Ilan prend le large. Des gares s’ouvrent, effilochant des territoires où s’invite l’Inconnu. Multiplicité des halls aux cœurs perdus dans le zapping au rythme saccadé, fragments de vies s’offrant l’une à l’autre. Ilan cherche le Ciel… le Ciel cherche Ilan. L’impossible ouvre ses rails traversant les pages et les murs. Fils entrecroisés des quais sillonnant l’immensité de la Toile d’où jaillissent en flux hypnotique, les wagons et les trains. De quai en quai, de train en train, Ilan cherche le Ciel. Il apparaît soudain, sur « la joue bleue et froide » d’une fenêtre s’arrachant, dans l’éclair d’une présence, au fil syncopé des pages clignotant dans la nuit monotone… il apparaît dans les yeux de Zafira, une jeune fille musulmane. «Je ne veux boire le ciel qu’au miroir de ses yeux», dira Ilan…Et le Ciel fera en lui Sa demeure. « Les tunnels sont des puits de lumière plus ou moins longs, suffit juste de marcher et on finit par arriver au soleil ou dans le regard de Zafira (…) Je venais d’ouvrir les yeux et mon corps se déplia dans un bruit de chrysalide. »
Le visage de Zafira, le regard de Zafira, le cœur de Zafira est un cantique à Ciel ouvert… Dieu l’écrit de Sa Lumière « Je lisais Zafira comme maman lisait la Bible.» Ilan s’y tient, émerveillé, au seuil d’un jardin où Dieu leur tisse une peau tressée à Son éternité… L’alphabet de Dieu les épèle et les appelle, au silence où germent à l’infini des mots inexplorés… horizons nus. Là, Ilan et Zafira, inventent leur vie, baignée dans la Vie d’où «avant » et « après » sont bannis, baignée à rebrousse fil du temps la séparant de sa virginité.

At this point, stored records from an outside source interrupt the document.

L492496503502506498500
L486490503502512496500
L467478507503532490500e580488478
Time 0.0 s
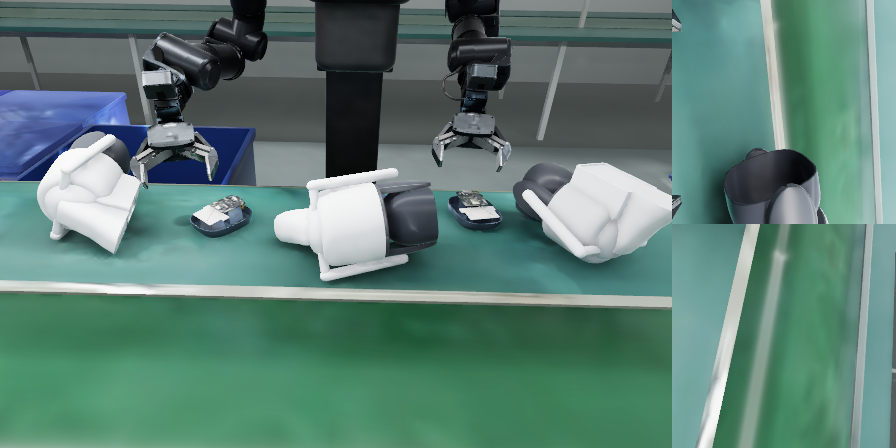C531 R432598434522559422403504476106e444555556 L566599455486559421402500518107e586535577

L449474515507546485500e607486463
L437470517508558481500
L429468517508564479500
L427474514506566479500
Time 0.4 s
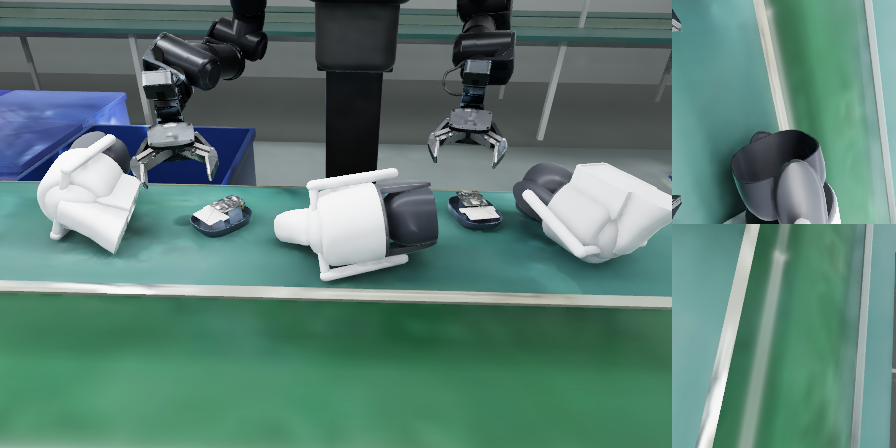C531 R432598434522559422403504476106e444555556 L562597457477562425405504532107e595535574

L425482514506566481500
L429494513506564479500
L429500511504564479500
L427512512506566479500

La Présence exige leur présence donnée toute entière, pour Se donner. Elle est la faille, la fêlure… Si simple et infinie qu’elle est l’infime, la ténue. Seuls les cœurs d’enfant peuvent S’y glisser, Y demeurer. Là, Ilan naît dans le regard de Zafira et Zafira naît dans le regard d’Ilan. D’aube en aube, comme au premier matin du monde, l’Amour sépare les grandes eaux, les enveloppant de son manteau au firmament des temps.
A l’horizon, un Homme marche sur l’azur du Ciel et de la mer ouverts.

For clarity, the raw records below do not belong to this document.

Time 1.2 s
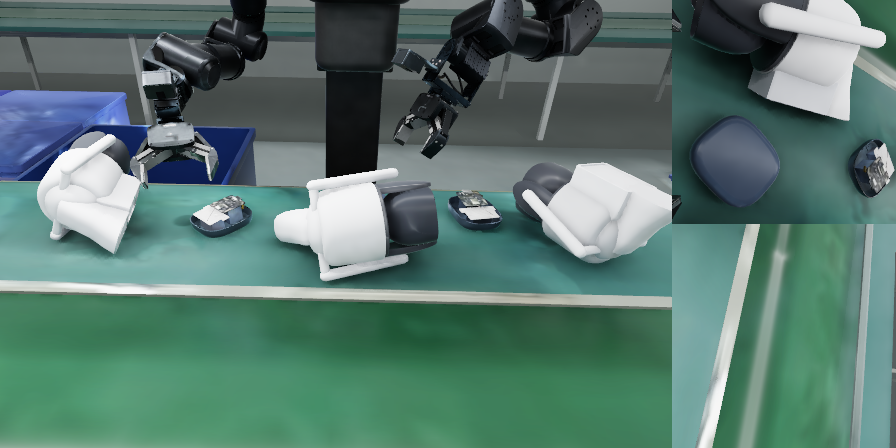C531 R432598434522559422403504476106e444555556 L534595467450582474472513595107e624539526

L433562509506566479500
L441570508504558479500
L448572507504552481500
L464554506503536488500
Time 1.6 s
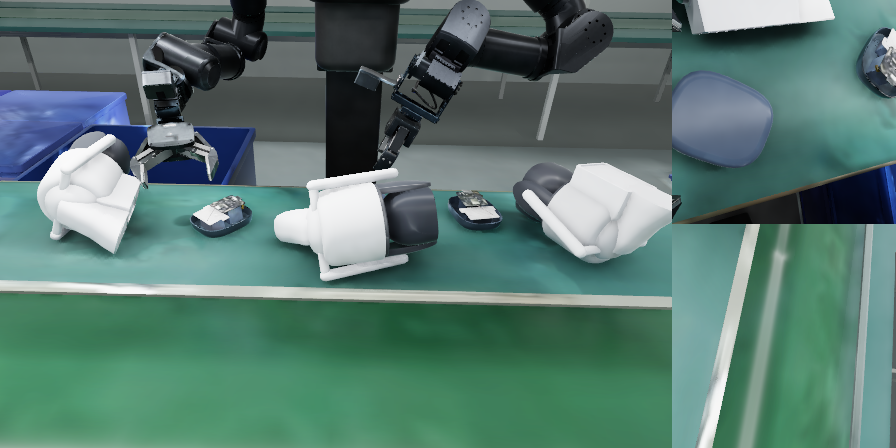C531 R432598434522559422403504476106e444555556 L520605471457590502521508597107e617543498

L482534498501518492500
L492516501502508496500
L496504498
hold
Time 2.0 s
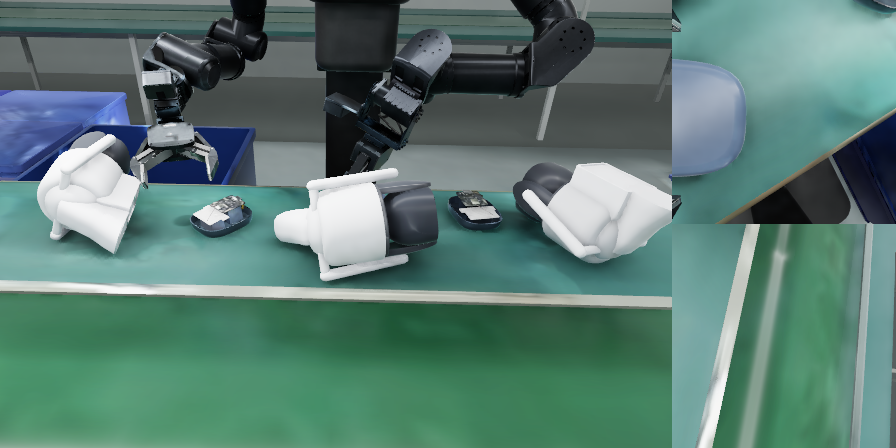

L’Homme marche à Ciel ouvert. Il marche…
Eveil.
La Lumière unit d’un rayon bleu le caléidoscope des mots épars … « Dialecte des pauvres, le langage des petits oiseaux qui grapillent des mots éclairs dans le vif du vent. » Puis le silence les avale tous. L’amour se déploie tel un vitrail embrasé de foudre et d’or … L’éternité s’avance.
Enfin.
« L’amour est un savant algorithme. Toi, Zafira + moi, Ilan, par la fonction d’amour = 1. »

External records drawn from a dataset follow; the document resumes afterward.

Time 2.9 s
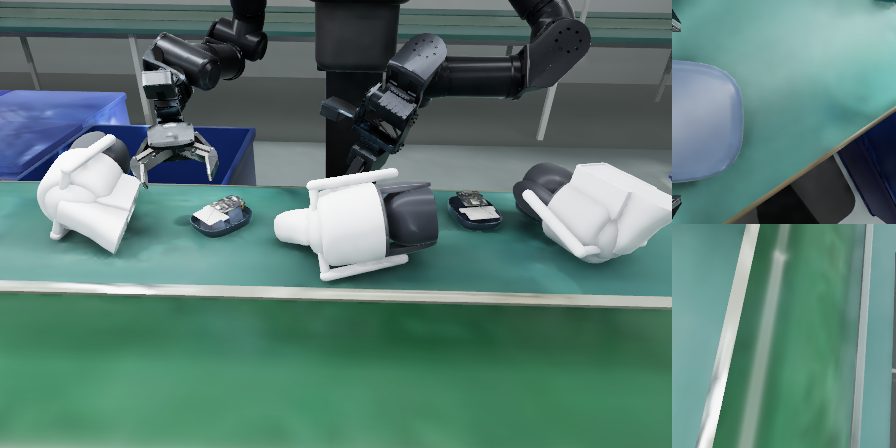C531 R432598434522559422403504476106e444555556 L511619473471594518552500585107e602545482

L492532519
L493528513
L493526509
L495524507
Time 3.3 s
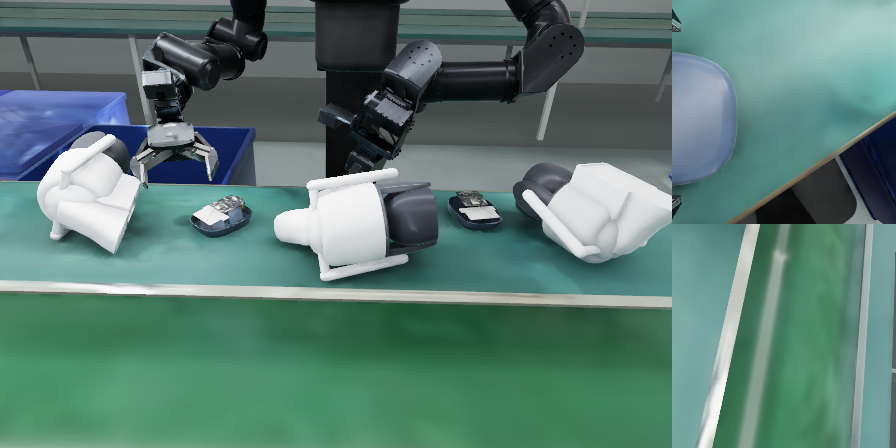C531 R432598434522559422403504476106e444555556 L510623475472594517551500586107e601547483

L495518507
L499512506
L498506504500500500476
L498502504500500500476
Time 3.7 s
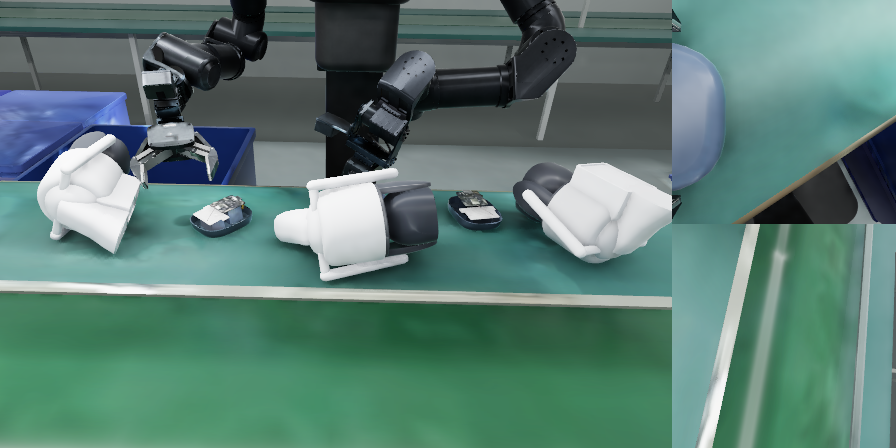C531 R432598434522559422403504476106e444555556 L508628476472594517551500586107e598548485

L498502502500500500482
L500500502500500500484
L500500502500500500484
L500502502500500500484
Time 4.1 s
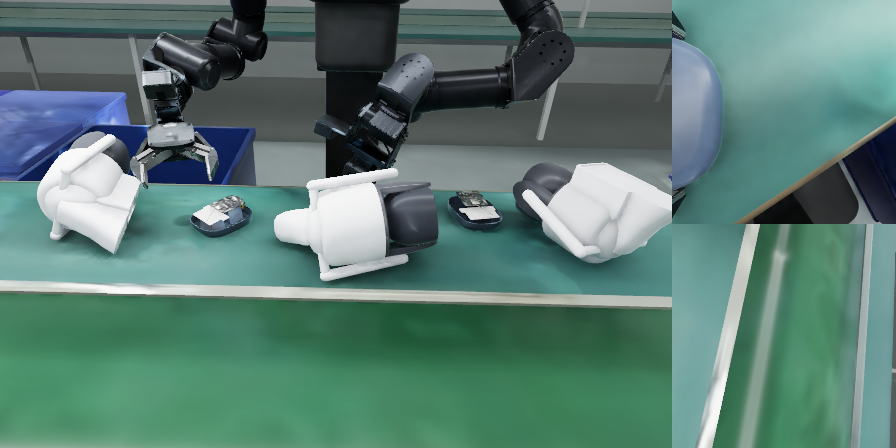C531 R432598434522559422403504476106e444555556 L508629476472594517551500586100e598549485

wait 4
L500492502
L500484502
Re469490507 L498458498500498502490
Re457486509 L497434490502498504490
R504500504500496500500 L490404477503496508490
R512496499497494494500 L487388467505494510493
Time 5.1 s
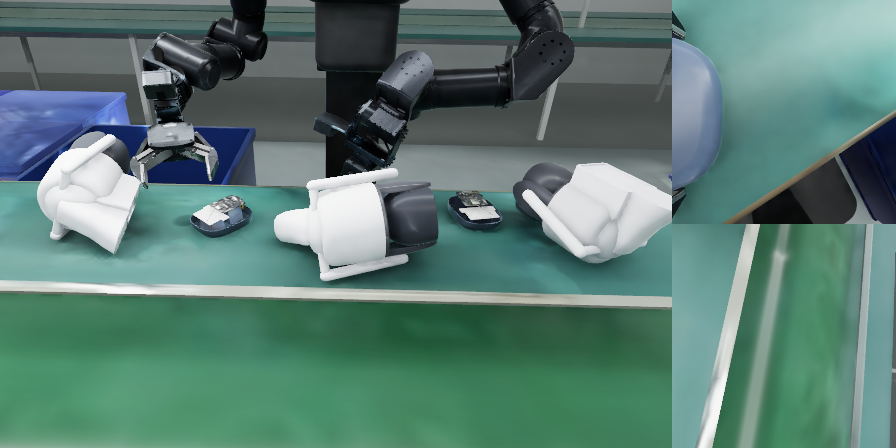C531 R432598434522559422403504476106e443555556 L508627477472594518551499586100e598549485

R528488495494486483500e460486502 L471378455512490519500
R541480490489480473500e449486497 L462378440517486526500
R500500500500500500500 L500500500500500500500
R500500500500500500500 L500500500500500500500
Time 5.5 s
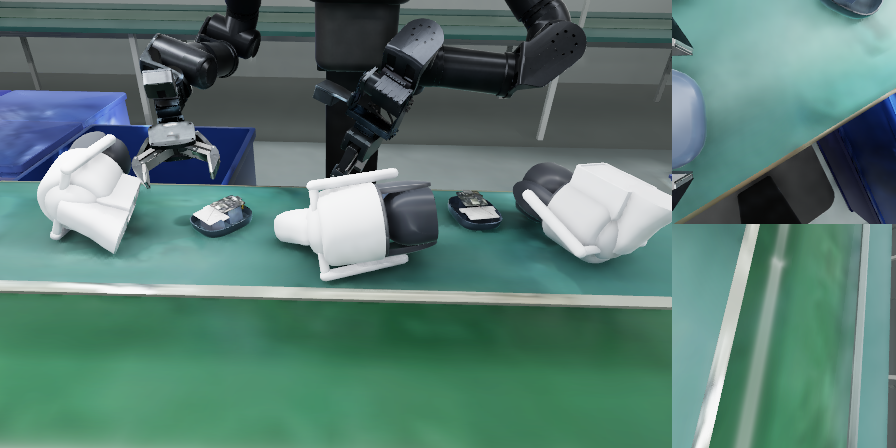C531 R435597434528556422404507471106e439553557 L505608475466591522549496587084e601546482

J’ai achevé cette préface le Dimanche 14 juin… C’était la Fête du Saint Sacrement… je l’ignorais encore. Je suis sortie pour me rendre à la Messe et juste devant la porte de mon immeuble, face à moi, sur le trottoir, étincelait dans le soleil du soir le mot P A R A D I S. Les lettres avaient été inscrites à la craie multicolore, par un enfant, un cœur en guise d’horizon. Ce mot m’étreignit comme un baiser de Dieu, lancé en plein vent par Lucas qui me disait : Merci. Dieu n’est-il pas dans les toutes petites choses comme l’ont dit la petite Thérèse et Georges Bernanos.